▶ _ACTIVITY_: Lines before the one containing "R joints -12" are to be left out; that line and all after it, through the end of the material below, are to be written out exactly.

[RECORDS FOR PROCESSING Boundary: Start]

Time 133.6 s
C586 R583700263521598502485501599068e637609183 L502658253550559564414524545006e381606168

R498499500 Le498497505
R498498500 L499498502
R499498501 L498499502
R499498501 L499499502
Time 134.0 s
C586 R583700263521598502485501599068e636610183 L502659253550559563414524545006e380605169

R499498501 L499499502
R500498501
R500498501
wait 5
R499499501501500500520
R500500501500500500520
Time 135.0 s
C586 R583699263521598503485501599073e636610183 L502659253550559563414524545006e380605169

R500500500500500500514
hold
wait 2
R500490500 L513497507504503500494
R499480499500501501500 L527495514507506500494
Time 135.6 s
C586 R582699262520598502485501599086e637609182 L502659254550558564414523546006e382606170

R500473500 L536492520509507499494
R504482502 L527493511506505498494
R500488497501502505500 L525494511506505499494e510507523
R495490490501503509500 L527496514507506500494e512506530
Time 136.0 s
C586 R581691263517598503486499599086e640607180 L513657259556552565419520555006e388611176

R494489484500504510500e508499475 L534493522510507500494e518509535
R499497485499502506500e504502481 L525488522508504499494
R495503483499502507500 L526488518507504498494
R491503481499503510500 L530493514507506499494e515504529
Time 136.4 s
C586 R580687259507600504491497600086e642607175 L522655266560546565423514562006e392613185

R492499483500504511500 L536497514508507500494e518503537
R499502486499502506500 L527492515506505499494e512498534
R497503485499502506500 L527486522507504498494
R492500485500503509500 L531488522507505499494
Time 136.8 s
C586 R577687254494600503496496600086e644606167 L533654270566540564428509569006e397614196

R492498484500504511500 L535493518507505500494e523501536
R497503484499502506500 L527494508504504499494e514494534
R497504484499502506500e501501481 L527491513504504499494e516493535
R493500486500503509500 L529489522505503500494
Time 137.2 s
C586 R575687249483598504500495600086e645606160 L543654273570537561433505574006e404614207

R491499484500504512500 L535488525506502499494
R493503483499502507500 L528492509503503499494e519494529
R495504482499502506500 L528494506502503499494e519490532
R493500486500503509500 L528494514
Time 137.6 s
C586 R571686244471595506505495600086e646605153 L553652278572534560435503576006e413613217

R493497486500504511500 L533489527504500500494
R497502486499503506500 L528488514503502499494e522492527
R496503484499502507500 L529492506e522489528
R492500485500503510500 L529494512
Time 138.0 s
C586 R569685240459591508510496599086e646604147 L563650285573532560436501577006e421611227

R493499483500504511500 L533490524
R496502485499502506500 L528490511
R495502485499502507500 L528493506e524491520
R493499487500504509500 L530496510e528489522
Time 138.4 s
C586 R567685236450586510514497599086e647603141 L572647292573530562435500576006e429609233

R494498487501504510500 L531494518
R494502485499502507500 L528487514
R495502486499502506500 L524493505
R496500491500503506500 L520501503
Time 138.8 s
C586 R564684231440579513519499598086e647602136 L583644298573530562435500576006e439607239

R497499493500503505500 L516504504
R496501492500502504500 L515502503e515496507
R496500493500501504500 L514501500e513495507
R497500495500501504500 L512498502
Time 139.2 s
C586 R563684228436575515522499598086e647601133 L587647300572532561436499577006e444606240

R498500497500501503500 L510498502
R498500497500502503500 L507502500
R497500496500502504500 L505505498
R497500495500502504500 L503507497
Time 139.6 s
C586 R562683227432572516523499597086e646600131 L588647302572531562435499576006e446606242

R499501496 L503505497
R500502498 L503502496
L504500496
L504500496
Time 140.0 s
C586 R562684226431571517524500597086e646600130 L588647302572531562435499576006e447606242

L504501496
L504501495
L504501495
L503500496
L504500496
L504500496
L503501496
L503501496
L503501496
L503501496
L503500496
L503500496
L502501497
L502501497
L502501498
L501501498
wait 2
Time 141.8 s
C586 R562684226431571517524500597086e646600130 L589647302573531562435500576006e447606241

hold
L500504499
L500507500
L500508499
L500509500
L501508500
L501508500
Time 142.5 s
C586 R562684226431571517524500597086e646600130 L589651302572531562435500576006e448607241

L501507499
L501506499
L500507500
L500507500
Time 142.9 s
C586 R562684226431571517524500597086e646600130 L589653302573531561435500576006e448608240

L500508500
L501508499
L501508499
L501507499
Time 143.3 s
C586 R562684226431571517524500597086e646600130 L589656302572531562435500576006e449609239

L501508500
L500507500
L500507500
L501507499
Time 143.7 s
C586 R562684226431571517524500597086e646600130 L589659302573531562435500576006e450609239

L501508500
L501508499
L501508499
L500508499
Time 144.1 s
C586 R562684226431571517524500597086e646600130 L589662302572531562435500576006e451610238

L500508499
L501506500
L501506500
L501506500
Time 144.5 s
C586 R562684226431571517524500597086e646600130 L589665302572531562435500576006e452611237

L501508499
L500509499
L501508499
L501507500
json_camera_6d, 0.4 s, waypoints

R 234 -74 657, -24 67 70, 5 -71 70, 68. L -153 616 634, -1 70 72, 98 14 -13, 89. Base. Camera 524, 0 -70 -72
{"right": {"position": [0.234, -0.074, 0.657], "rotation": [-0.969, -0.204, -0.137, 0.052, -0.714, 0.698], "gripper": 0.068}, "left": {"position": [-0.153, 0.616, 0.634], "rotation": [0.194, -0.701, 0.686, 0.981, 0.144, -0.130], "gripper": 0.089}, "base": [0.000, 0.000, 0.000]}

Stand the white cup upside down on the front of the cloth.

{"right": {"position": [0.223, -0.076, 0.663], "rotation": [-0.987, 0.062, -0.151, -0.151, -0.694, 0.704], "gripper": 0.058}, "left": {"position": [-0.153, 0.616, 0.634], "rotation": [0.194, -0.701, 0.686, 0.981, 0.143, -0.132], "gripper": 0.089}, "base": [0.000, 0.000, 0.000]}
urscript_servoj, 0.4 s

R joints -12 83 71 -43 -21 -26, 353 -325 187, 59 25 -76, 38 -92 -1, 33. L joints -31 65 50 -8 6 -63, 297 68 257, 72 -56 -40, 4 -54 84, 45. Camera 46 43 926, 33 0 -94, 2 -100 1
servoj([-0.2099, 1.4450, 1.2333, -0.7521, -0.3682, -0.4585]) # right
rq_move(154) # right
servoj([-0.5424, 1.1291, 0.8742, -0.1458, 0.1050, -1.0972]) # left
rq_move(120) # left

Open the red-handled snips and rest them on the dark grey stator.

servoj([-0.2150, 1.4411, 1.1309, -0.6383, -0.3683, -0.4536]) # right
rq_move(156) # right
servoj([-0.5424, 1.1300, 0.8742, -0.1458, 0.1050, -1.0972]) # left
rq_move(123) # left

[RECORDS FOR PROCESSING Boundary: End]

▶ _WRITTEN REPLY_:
R joints -12 83 71 -43 -21 -26, 353 -325 187, 59 25 -76, 38 -92 -1, 33. L joints -31 65 50 -8 6 -63, 297 68 257, 72 -56 -40, 4 -54 84, 45. Camera 46 43 926, 33 0 -94, 2 -100 1
servoj([-0.2099, 1.4450, 1.2333, -0.7521, -0.3682, -0.4585]) # right
rq_move(154) # right
servoj([-0.5424, 1.1291, 0.8742, -0.1458, 0.1050, -1.0972]) # left
rq_move(120) # left

Open the red-handled snips and rest them on the dark grey stator.

servoj([-0.2150, 1.4411, 1.1309, -0.6383, -0.3683, -0.4536]) # right
rq_move(156) # right
servoj([-0.5424, 1.1300, 0.8742, -0.1458, 0.1050, -1.0972]) # left
rq_move(123) # left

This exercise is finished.